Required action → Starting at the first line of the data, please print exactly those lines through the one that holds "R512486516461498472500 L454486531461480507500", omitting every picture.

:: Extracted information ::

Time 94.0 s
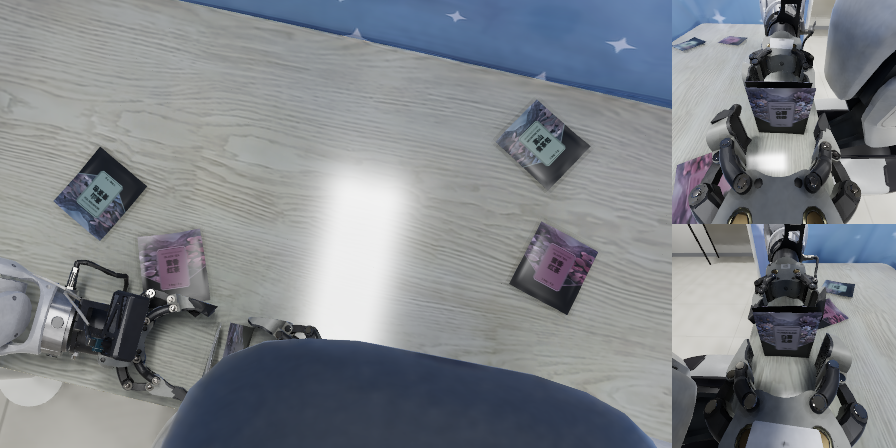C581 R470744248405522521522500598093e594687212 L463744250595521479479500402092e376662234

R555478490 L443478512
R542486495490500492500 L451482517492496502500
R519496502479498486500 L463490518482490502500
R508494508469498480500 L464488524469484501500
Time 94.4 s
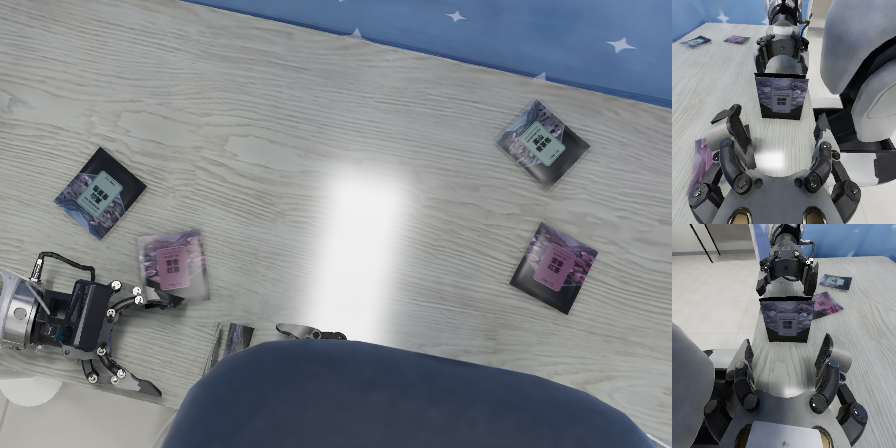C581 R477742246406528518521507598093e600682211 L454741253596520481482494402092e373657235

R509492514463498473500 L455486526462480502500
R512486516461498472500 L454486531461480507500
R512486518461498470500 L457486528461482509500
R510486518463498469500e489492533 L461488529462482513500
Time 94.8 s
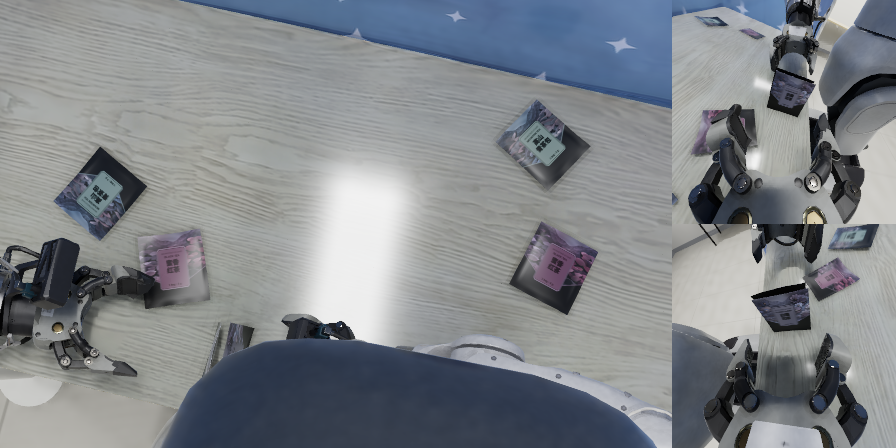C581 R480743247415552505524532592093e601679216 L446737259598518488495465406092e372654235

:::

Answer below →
Time 94.0 s
C581 R470744248405522521522500598093e594687212 L463744250595521479479500402092e376662234

R555478490 L443478512
R542486495490500492500 L451482517492496502500
R519496502479498486500 L463490518482490502500
R508494508469498480500 L464488524469484501500
Time 94.4 s
C581 R477742246406528518521507598093e600682211 L454741253596520481482494402092e373657235

R509492514463498473500 L455486526462480502500
R512486516461498472500 L454486531461480507500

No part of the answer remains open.